In 628, the training system 640 may revise the discriminator 660 training model. The training system 640 may revise the discriminator 660 based on whether the guess by the discriminator 660 is correct. In some examples, if the guess is correct, the training system 640 does not update one or more model parameters of the discriminator 660 as the discriminator 660 is able to distinguish real interfaces from simulated interfaces. In various embodiments, if the guess is incorrect, the training system 640 updates one or more model parameters of the discriminator 660 such that the discriminator 660 can improve on distinguishing simulated interfaces from real interfaces. The training system 640 may continuously perform one or more operations of the process 600 until the generator 650 and/or the discriminator 660 are fully trained. Note that one or more of the operations performed in 602-28 may be performed in various orders and combinations, including in parallel.

FIG. 7 is a flowchart that illustrates an example of a process 700 of using simulated interfaces to train a machine learning model to recognize and generate integration code for different types of interfaces, in accordance with an embodiment. Some or all of the process 700 (or any other processes described, or variations and/or combinations of those processes) may be performed under the control of one or more computer systems configured with executable instructions and/or other data, and may be implemented as executable instructions executing collectively on one or more processors. The executable instructions and/or other data may be stored on a non-transitory computer-readable storage medium (e.g., a computer program persistently stored on magnetic, optical, or flash media).
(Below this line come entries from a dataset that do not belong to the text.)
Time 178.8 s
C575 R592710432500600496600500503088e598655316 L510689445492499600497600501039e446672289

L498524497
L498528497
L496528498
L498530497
For example, some or all of process 700 may be performed by any suitable system, such as the computing device 800 of FIG. 8. In an embodiment, the process 700 includes a series of operations wherein a machine learning model is trained using simulated interfaces to recognize and generate integration code for different types of interfaces.
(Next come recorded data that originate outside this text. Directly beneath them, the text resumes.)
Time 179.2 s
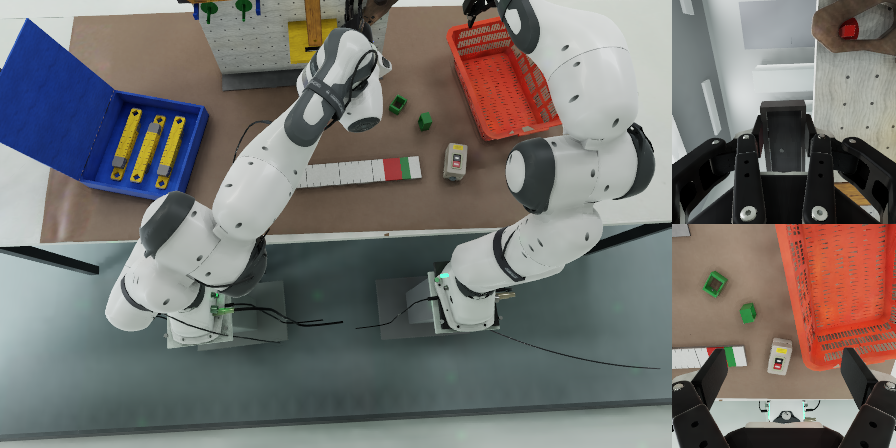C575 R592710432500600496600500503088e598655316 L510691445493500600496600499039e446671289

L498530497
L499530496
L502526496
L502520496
In 702, the system performing the process 700 may obtain simulated interfaces generated by a generative adversarial network (GAN) generator. The generative adversarial network may include a generator, also referred to as a generative network, and a discriminator, also referred to as a discriminative network. The generative adversarial network may obtain or otherwise receive a random seed and a set of real interfaces, in which the generator may generate simulated interfaces based on the random seed and the set of real interfaces, and the discriminator may predict whether a given interface is a simulated interface or a real interface; the generator may be trained to generate simulated interfaces that approximate real interfaces and the discriminator may be trained to distinguish between simulated interfaces and real interfaces. The trained generator may then be utilized to generate the simulated interfaces. Further information regarding processes of the generative adversarial network can be found in the descriptions of FIG. 2 and FIG. 3. In some examples, the simulated interfaces are associated with ground truth data that indicates the interface categories of the simulated interfaces.

In 704, the system performing the process 700 may train a machine learning model to recognize different categories of interfaces using the simulated interfaces. For example, the machine learning model may be trained to classify interfaces by determining categories or types of the interfaces. Details of such a machine learning model may be found in U.S. patent application Ser. No. 16/744,017, Ser. No. 16/744,021, and/or Ser. No. 17/101,744, incorporated by reference above.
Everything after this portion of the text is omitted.